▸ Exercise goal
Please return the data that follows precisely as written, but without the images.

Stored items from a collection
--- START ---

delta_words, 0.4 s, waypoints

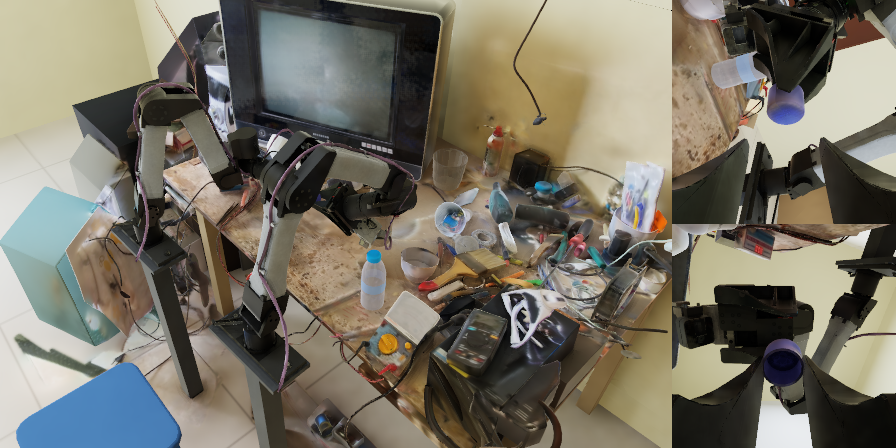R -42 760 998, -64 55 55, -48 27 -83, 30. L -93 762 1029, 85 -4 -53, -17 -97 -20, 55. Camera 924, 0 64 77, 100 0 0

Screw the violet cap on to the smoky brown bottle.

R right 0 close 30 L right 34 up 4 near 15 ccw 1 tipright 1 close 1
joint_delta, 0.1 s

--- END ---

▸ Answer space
delta_words, 0.4 s, waypoints

R -42 760 998, -64 55 55, -48 27 -83, 30. L -93 762 1029, 85 -4 -53, -17 -97 -20, 55. Camera 924, 0 64 77, 100 0 0

Screw the violet cap on to the smoky brown bottle.

R right 0 close 30 L right 34 up 4 near 15 ccw 1 tipright 1 close 1
joint_delta, 0.1 s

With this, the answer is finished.